Photo: The Clay Pit Pond Largemouth Bass.
On Sunday morning, May 22, Belmont High sophomore Brian Alper caught himself a damn good lookin’ largemouth bass coming in at an impressive eight-plus pounds.
But it was where Alper reel in his catch that is just as jaw-dropping. No, he wasn’t on some crystal clear Berkshire County lake or in the wilds of Maine. Brian caught his bass in Clay Pit Pond.
CLAY PIT POND!
Yes, the man-made body of water – created in the late 1920s when the Wellington Brook was redirected into a pit where the New England Brick Company excavated clay for bricks – is unlikely to be on anyone’s list of fishin’ holes to find bass or much less anything living. For four decades, the land next to the pond was the town’s dump until the town opened the incinerator site near the Lexington town line in 1959.
In 1995, Belmont’s Conservation Commission asked the state to test the fish in Clay Pit Pond. Results showed unacceptably high levels of chlordane, a pesticide is associated with a variety of cancers. After the results were made public, the Massachusetts Public Health Department issued a public warning that is found on signs on the bank of the pond: “Do not eat fish caught in this pond. They may be poisoned with chemicals.”

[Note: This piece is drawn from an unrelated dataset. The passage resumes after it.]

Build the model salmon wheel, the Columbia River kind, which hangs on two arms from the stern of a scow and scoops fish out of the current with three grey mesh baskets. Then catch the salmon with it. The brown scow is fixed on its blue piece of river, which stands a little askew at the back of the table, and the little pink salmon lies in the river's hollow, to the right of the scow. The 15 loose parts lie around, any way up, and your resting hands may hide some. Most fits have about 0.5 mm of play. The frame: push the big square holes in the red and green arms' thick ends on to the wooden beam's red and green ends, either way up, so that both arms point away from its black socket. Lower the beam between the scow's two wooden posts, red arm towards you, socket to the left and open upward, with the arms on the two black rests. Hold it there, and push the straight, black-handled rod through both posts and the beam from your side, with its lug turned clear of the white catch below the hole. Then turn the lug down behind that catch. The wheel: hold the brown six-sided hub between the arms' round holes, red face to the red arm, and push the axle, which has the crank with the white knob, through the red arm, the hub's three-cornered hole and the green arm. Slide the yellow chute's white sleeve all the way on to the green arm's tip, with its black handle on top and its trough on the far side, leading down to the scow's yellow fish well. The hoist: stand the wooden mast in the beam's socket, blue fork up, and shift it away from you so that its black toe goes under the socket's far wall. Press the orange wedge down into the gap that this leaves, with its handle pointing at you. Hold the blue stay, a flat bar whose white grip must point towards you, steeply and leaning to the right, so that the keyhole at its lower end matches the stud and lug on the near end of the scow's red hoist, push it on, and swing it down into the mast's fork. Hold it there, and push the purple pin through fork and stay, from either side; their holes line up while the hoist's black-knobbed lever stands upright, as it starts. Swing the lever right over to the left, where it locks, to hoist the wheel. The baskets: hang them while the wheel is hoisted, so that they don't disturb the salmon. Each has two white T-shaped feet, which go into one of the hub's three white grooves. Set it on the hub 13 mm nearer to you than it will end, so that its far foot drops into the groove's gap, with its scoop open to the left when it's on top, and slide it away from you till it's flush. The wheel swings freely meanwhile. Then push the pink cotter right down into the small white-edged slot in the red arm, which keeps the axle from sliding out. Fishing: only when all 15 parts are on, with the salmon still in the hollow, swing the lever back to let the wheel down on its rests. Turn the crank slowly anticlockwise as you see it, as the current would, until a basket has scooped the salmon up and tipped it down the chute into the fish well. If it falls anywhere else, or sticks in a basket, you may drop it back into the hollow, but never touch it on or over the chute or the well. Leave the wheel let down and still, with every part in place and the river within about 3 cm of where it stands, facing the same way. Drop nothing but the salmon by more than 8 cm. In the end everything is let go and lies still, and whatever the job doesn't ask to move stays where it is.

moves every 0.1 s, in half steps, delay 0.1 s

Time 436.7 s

For most residents, the creature most likely seen swimming in Clay Pit Pond is a rat or Blinky, the three-eyed orange fish found in the lake outside the nuclear power plant in “The Simpsons.”
But for Brian – who has been fishing Clay Pit for the past two years – and other hearty locals, the allure of casting a lure into a body of water outweighs most of the concerns they may face. And if Boston Harbor and the Charles River can be reclaimed to be “swimmable” after centuries of pollution, whose to say Belmont’s own “Pond” will one day … ummm, no.
As for the bass – he was not named by Brian – he will continue to swim (it’s likely he has spent the past decade in the pond) contently in his watery home for now.
“Of course, it got thrown back. No one should EVER eat fish out of there,” said Brian’s father, David, the long-time chair of the town’s Board of Health.